Menteri Energi dan Sumber Daya Mineral (ESDM) Ignasius Jonan mengatakan, untuk memiliki saham PT Freeport Indonesia sebesar 51 persen, hak partisipasi perusahaan lain yang telah bekerja sama dengan Freeport juga menjadi miliki nasional. Dalam hal ini adalah hak partisipasi Rio Tinto sebesar 40 persen.

"Untuk mencapai 51 persen, 40 persen participating interest Rio Tinto itu akan diakuisisi oleh BUMN yang ditugasi oleh Pemerintah Indonesia, bersama-sama dengan BUMD dan suku-suku besar yang terkait dengan operasi Freeport Indonesia," kata Jonan, seperti ditulis Rabu (6/12/2017).

Jonan melanjutkan, selain mencaplok hak partisipasi Rio Tinto, saham Freeport Indonesia sebesar 9 persen yang dibeli Freeport McMoran dari PT Indocopper ‎juga akan diakuisisi pihak nasional.

"Selanjutnya, kepemilikan saham FCX (Freeport McMoran) di PT Indocopper Investama sebesar 9 persen, juga akan dibeli pemerintah Indonesia sehingga totalnya kurang lebih akan mencapai 51 persen," ungkap Jonan.

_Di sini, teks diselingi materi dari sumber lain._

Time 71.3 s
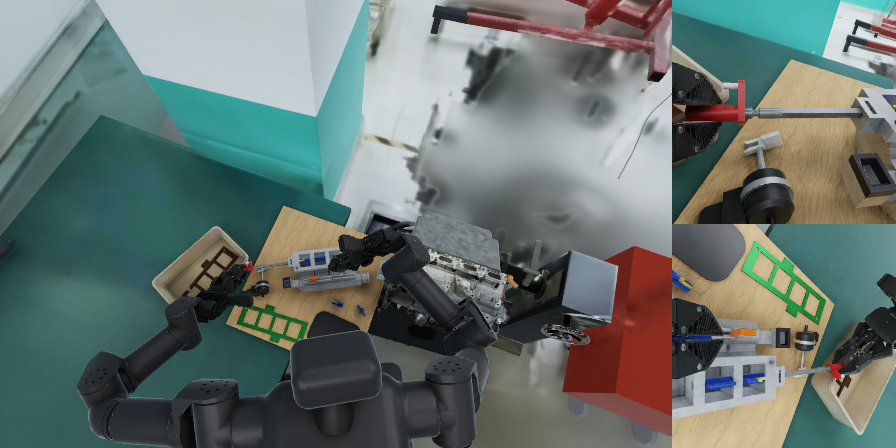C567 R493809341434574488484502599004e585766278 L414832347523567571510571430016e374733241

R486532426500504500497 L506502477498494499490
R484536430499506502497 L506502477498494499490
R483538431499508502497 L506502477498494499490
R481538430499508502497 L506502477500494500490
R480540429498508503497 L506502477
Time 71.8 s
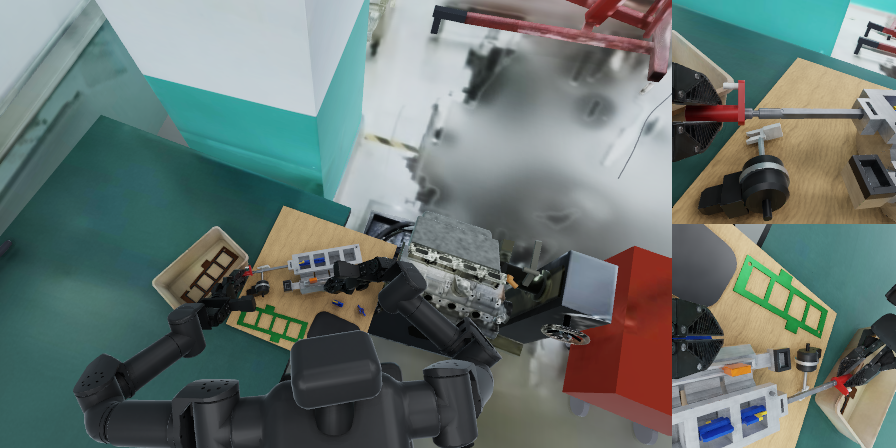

Terkait proses perundingan pelepasan saham (divestasi) Freeport Indonesia sebesar 41,64 persen, untuk menggenapi menjadi 51 persen. Menurut Jonan saat ini perundingan tersebut masih berjalan.

"Sampai saat ini, negosiasi sudah dilakukan, dan mulai dibahas legal drafting soal akuisisi saham," jelasnya.

Untuk diketahui, kerja sama FreeportMcMoran dengan Rio Tinto ‎dimulai 1995 untuk mengelola tambang Grasberg di Papua. Rio Tinto memiliki hak 40 persen atas hasil produksi yang telah mencapai level tertentu. Namun setelah 2021, Rio Tinto mendapat bagian 40 persen atas produksi tambang Grasberg milik Freeport Indonesia.

Saksikan Video Pilihan di Bawah Ini:

2 dari 2 halaman

Jonan: Antam Tak Bakal Mampu Kelola Tambang Bawah Tanah Freeport

Kontrak Karya (KK) PT Freeport Indonesia yang mengelola tambang emas dan tembaga di Papua akan berakhir pada 2021. Pemerintah didesak untuk menunggu masa kontrak selesai dan bisa menguasai tambang milik perusahaan asal Amerika Serikat tersebut ketimbang membeli 51 persen sahamnya.

Namun, menurut Menteri Energi dan Sumber Daya Mineral (ESDM), Ignasius Jonan, apabila ingin mengambil alih pengelolaan tambang bawah tanah, seperti Grasberg dan Big Gossan dengan menyetop perpanjangan kontrak, pemerintah harus menunjuk kontraktor asing.

"Kalau tidak diperpanjang (kontrak), ada yang berpandangan bisa diserahkan ke kontraktor asing lain untuk mengelola. Tapi ada yang berpandangan diserahkan ke PT Aneka Tambang (Antam) Tbk," ujar Jonan saat Rapat Kerja dengan Komisi VII DPR di Jakarta, Kamis (25/1/2018) malam.

Dia pesimistis dengan kemampuan Antam mengelola tambang bawah tanah penghasil emas dan tembaga terbesar di dunia itu. Alasannya, Jonan mengaku BUMN maupun perusahaan nasional tidak memiliki pengalaman mengelola tambang yang dinilai sangat kompleks tersebut.

"Kalau diserahkan ke Antam, saya yakin tidak bisa karena expertise-nya tidak pernah ada. Karena ini adalah tambang tembaga bawah tanah yang panjang terowongannya 700 km dan kita tidak pernah mengelola tambang sekompleks ini. Di dunia pun, ini one of the most complex engineering design yang pernah dibikin untuk tambang bawah tanah," tegas Jonan.

Dia mengatakan, saat ini upaya pemerintah adalah menguasai 51 persen saham Freeport Indonesia dengan harga paling wajar. Salah satu caranya dengan membeli hak partisipasi perusahaan asal Australia, Rio Tinto di tambang Freeport Indonesia sebesar 40 persen.

"Sebesar 40 persen hak partisipasi ini bisa dikonversi menjadi saham pada 2021 seiring dengan perpanjangan hak partisipasi antara Rio Tinto dan Freeport McMoran pada periode yang sama," kata Jonan.